Your fiction has themes of biodiversity, climate change, and migration issues with a striking attention to historical and ethnographic details. Smoke and Ashes draws references from India’s colonial past and the opium trade. Why is the subject of opium important to you?

These themes have interested me for a long time, and in one way or another I have dealt with them in all my books, so it is not surprising that I have returned to them in Smoke and Ashes. The world today is facing an unprecedented situation in which many different crises are accelerating each other — climate change, biodiversity loss, mass migration etc. The opioid crisis is less visible than the others, but it is also an important aspect of the current polycrisis. Over the past couple of months, wildfires have consumed a huge part of Canada’s northern forests, and the smoke from the fires has blanketed the US as well. We are living in a time of unprecedented crisis when the future of humanity is at stake. The most pressing question that confronts us now is: What can we rescue from the smoke and ashes of this world?

How according to you has opium shaped the modern world given that India was the world’s largest producer of opium during the British Empire?

As I have shown in the book, the opium poppy was crucial to the making of contemporary, globalised capitalism. Today, this plant is more powerful than ever before, in the sense that there is more opium being produced today around the world than in centuries past. Today, opioids have become an important destabilising factor in many countries. This is true of northern Mexico, and parts of the US; it is also true of northeastern India.

Do you think that the scientific revolution in the East and West has harmed humanity more than it has benefited it?

I think the issue of finding a balance between the needs of humans and non-humans is the most important challenge facing us today. Historically, the importance of this balance was recognised by most societies and cultures. Unfortunately, over the last couple of centuries, it has been forgotten. Science has certainly conferred many benefits on humanity, however, it is also true that all the major crises that we are facing today are, in one way or another, the unintended consequences of various scientific and technological ‘advances’. So, for example, pesticides may have contributed to crop yields (although this is disputed by some analysts). However, they have also led to a global crash in insect populations. And agriculture is critically dependent on insects; the disappearance of bees would be a catastrophe for humanity.

Your last book, The Living Mountain was a fable, Jungle Nama was in verse, while others were historical fiction. What inspires you to explore new genres?

As I noted in my book The Great Derangement, it is difficult to address the multiple, intersecting crises of our time with conventional literary forms. That is why I felt it necessary to write in other forms.

Has living in the US changed the way you approach Indian characters and subjects?

It is certainly true that living in the US has given me a broader, more global perspective. But this is not necessarily a good thing. Many great writers have been able to see the world in a grain of sand.

Do you observe readership changing over time, especially the millennials and Gen Z? 

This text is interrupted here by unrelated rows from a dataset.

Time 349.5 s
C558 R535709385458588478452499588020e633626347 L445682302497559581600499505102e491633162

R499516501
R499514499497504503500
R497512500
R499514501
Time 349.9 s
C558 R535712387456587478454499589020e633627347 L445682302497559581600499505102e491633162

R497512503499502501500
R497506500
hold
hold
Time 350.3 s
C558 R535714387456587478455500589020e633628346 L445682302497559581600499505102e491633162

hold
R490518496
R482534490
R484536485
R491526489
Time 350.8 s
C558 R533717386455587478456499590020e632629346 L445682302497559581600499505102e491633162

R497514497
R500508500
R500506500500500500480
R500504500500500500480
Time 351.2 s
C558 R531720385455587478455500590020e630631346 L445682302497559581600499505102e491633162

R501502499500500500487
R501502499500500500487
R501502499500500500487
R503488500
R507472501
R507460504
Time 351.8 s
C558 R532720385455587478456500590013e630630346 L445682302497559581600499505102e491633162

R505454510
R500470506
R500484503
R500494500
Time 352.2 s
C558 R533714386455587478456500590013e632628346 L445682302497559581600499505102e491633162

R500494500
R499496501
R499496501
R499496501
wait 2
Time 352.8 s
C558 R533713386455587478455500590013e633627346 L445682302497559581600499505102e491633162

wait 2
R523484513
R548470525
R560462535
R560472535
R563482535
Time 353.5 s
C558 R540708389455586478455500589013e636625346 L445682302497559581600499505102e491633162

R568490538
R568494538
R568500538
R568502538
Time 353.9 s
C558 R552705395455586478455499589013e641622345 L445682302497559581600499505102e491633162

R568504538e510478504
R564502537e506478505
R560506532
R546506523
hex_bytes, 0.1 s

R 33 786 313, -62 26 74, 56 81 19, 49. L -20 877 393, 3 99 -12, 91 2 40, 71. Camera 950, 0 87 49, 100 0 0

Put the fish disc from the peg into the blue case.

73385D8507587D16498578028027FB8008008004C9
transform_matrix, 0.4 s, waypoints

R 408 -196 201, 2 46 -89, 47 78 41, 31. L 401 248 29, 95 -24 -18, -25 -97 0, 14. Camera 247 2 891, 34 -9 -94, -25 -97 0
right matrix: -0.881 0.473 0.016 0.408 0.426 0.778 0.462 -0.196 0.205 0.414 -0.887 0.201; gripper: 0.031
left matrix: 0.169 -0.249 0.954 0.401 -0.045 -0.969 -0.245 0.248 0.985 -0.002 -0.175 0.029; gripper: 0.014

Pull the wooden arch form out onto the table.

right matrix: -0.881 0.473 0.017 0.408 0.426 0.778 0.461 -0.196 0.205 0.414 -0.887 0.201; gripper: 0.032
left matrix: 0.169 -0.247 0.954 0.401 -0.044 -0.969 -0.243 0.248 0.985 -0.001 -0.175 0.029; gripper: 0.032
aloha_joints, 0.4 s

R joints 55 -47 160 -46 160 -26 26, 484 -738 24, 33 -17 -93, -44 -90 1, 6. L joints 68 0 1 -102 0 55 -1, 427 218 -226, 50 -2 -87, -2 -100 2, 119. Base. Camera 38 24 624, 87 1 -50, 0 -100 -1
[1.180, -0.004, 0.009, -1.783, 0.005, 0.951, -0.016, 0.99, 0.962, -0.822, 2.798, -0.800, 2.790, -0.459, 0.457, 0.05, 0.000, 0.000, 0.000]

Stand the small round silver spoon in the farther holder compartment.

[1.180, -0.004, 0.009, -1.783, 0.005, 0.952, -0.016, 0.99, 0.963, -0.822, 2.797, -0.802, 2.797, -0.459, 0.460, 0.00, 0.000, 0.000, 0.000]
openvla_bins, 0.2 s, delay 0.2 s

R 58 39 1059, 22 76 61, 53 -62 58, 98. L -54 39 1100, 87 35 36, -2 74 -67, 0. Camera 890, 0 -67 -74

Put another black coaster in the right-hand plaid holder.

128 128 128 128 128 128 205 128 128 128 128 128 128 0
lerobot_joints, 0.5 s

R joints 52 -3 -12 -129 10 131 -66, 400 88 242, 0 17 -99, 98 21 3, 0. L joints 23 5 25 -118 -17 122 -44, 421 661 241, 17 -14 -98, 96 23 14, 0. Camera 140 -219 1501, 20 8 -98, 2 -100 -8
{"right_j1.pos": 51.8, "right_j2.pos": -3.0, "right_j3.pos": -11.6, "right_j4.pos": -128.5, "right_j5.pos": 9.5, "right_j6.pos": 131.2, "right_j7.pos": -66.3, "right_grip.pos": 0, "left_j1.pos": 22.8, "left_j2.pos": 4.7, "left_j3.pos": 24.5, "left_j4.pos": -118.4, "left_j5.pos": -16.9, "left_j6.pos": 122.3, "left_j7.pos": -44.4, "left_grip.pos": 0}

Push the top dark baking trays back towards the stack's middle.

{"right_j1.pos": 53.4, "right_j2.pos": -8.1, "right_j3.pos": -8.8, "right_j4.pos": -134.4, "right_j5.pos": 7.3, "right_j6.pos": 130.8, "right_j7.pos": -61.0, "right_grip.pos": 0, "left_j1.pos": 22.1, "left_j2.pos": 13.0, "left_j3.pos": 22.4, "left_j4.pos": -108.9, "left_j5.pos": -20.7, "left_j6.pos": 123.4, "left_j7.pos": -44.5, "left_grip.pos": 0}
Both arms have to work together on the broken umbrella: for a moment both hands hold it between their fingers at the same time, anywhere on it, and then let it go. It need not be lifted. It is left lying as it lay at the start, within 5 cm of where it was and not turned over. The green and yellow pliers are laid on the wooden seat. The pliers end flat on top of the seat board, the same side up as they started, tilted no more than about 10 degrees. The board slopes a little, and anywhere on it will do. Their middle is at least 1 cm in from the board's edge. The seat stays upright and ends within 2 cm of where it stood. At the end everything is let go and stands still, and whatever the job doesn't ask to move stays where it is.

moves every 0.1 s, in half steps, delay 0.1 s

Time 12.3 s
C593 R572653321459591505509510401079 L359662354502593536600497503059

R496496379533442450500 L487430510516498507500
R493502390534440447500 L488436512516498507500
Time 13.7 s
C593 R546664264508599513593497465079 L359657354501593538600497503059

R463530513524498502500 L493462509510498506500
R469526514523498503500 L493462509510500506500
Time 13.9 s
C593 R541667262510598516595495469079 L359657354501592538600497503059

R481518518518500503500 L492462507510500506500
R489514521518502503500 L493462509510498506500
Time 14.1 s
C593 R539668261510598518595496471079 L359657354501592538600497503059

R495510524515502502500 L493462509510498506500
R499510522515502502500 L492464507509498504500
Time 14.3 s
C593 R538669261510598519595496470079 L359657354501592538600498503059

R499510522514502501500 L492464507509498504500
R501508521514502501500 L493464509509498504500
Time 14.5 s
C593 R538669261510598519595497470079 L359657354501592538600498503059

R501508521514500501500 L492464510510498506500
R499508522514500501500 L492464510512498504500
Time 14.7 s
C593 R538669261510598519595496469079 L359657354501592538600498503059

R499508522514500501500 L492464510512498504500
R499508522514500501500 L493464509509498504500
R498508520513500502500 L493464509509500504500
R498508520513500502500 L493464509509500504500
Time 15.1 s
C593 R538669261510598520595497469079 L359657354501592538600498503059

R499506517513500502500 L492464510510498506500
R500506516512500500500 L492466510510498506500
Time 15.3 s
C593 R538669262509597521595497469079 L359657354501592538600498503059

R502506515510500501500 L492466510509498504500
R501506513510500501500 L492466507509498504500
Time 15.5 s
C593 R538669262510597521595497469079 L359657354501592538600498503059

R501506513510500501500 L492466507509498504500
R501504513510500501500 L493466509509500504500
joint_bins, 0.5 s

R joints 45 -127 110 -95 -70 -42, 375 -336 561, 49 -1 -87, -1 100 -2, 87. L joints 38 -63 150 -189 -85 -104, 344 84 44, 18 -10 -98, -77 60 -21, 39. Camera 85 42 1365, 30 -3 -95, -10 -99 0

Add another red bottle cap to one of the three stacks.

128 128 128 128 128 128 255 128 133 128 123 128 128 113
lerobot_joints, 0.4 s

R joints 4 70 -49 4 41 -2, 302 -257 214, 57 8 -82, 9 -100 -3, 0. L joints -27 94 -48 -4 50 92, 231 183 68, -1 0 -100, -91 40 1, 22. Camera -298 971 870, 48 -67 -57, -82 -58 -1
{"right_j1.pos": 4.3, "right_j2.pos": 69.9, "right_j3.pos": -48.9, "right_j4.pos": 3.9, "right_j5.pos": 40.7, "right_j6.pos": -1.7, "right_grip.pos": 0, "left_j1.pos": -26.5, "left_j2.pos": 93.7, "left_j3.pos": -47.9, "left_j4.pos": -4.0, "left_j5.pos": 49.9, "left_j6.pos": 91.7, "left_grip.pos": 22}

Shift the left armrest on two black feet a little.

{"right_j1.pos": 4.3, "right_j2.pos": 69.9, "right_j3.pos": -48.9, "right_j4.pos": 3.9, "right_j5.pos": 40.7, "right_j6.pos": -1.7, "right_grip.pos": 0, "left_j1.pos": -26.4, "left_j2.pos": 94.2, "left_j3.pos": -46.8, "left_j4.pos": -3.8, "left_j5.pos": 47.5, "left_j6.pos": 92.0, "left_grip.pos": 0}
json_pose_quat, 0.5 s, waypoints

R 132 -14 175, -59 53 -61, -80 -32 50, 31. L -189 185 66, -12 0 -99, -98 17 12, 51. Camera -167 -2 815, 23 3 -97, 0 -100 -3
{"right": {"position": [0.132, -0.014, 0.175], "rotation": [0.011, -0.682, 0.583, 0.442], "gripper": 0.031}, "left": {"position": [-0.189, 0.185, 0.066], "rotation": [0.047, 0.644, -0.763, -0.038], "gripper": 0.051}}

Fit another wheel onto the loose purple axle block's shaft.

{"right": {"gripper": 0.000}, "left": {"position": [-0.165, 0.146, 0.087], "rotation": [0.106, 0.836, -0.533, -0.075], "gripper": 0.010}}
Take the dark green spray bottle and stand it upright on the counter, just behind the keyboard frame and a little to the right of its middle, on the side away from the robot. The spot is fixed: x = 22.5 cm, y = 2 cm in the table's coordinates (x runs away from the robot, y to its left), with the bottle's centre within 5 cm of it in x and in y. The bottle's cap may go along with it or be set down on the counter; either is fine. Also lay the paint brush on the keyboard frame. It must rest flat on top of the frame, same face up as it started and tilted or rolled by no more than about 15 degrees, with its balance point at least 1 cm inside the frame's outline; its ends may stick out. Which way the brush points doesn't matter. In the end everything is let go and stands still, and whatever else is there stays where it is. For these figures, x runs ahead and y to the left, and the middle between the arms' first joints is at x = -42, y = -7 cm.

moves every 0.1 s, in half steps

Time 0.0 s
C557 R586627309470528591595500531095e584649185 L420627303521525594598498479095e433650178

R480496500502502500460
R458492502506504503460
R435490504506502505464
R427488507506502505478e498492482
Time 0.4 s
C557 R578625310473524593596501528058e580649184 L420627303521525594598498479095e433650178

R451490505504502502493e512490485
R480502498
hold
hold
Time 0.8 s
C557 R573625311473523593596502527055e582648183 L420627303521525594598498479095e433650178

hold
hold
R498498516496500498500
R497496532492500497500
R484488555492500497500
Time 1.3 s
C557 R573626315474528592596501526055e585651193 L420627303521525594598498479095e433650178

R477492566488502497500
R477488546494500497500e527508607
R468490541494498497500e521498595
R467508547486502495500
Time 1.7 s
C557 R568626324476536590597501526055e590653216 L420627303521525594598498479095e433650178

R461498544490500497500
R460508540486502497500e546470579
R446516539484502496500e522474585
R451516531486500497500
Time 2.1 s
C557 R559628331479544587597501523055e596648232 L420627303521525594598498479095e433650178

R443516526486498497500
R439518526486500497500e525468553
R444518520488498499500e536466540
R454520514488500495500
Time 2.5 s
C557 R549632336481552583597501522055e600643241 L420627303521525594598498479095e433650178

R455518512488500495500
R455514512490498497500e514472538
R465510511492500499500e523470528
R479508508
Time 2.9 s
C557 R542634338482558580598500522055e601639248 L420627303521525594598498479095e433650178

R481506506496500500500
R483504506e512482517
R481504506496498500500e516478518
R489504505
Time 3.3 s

It is certainly the case that most young Indians tend to gravitate towards the STEM fields, so their knowledge of history and the humanities tends to be rather shallow. However, at the same time, I think the younger generation is very curious about the past.

At a time when freedom of expression is constantly curbed, How do you defend your liberty and independence to write your mind?

James Joyce famously said that the only arms that he would allow himself to use, to defend himself as a writer, were ‘silence, cunning and exile’. These are still a writer’s most useful weapons.